4.4 Bilan sur les canaux ioniques

On retiendra que les canaux ioniques sont des portes qui permettent aux ions de pénétrer ou
de sortir du neurone. On recense 4 types de canaux ioniques au niveau de la membrane des
neurones:

Les canaux de fuites: constamment ouverts, ils laissent passivement circuler les ions selon
des forces naturelles.

Les pompes Na+/K+: utilisent l’énergie fournie par l’ATP pour transporter activement les
ions K+ et Na+. Elles font entrer les ions K+ dans le neurone et sortir les ions Na+.

Les canaux ioniques voltages dépendants: Situés au niveau de l’axone des neurones, ils
s’ouvrent sous l’action d’un brusque changement de voltage et font activement entrer ou
sortir une catégorie de ions spécifique. On parle alors de canaux ioniques voltages
dépendants potassique (K+), sodique (Na+), calcique (Ca++) ou chlorique (Cl-)

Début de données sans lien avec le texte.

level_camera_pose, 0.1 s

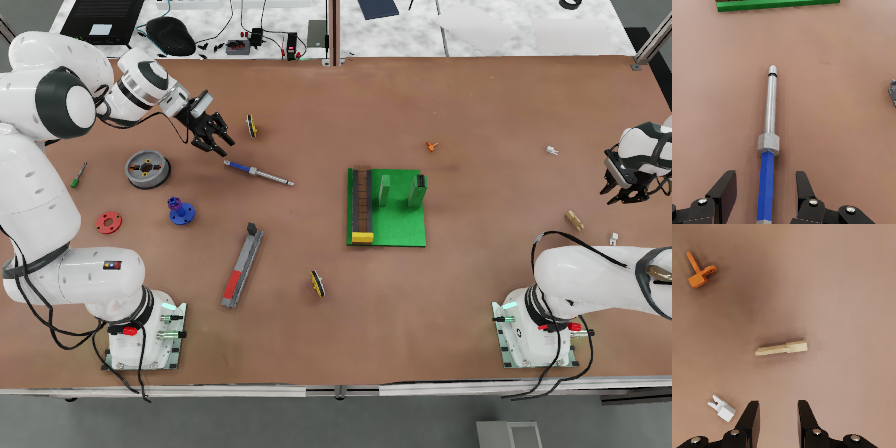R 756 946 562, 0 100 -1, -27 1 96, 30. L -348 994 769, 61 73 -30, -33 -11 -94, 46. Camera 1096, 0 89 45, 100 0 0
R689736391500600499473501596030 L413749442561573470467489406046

Les canaux ioniques chimio-dépendants (couplés à des récepteurs ionotropiques): Situés


sur les dendrites et le soma des de neurones, ils s’ouvrent sous l’action de
neurotransmetteurs et laissent ainsi entrer un type d’ions précis dans la cellule. On parle
alors de canaux ioniques chimio-dépendants potassique (K+), sodique (Na+), calcique
(Ca++) ou chlorique (Cl-). Nous les aborderons dans le prochain chapitre.